On the Mat
Finally, I made it to a regular class. My dojo has moved to the other side of Durham, and classes start 30 minutes earlier than they used, meaning that my attendance has been sporadic at best. When I did make it, it was for advanced class, which had me gasping like a graceless fish halfway through.
We talk a lot about shugyo in aikido: "hard training leading to enlightenment." (One of my favorite black belts once limped off the mat saying, "Shugyo's just another Japanese word for 'stupid.'" But he always came back for more.) Aikido's profoundly important to me -- but so's keeping up with work and, oh yeah, spending time with my kid before he goes off to kindergarten. So my priorities have been in the right place. All the same, this void of hard training has left me feeling distinctly unenlightened. Forget the long-delayed progress toward my black belt -- I need aikido in my life. It's the one place where I've been able to develop something resembling physical grace and, most importantly, peace of mind.
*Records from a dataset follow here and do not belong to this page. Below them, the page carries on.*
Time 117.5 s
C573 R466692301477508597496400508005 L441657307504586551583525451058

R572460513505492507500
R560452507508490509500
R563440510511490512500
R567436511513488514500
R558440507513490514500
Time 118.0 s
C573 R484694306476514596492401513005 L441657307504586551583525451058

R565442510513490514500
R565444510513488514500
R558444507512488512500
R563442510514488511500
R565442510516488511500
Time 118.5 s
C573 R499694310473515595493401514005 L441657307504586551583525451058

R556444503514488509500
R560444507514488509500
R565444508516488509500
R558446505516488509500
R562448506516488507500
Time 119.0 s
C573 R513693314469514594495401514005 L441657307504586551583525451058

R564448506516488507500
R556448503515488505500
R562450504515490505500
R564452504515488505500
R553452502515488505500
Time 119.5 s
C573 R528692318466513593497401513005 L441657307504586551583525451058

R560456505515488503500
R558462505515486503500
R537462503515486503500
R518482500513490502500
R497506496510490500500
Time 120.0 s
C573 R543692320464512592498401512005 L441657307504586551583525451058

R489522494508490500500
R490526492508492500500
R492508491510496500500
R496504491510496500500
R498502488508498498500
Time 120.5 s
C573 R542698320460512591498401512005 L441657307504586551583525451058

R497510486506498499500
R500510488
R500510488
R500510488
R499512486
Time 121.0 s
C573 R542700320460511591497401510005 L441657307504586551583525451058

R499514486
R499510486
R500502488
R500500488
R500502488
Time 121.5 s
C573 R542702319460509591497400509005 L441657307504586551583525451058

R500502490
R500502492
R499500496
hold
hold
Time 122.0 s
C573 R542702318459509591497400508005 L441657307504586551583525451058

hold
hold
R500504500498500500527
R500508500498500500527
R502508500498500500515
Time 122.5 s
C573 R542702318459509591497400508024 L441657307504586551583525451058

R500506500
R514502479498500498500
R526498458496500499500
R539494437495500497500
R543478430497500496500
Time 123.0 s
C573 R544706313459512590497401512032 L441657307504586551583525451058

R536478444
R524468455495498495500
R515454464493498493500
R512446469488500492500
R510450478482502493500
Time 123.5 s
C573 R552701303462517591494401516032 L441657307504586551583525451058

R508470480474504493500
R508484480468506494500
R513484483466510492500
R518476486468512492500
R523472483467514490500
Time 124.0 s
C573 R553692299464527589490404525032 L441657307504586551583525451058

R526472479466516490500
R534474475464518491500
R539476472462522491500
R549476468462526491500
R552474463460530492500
When I started aikido about ten years ago, I was That Guy. The one who was always too tense, too awkward, caught in alien territory. The aformentioned black belt once e-mailed me after a test to congratulate me and confess that he'd pegged me early on as one who wouldn't be able to hang in there. He predicted that I'd be wearing a hakama one day.
I'm so close I can feel it. It will happen. Soon. But strangely, I'm not in a hurry for it to happen, despite all the time I've lost. Right now, there's nothing more important than finding the extra time -- carving it out while maintaining all my other responsibilities -- to find the rhythm of the mat again.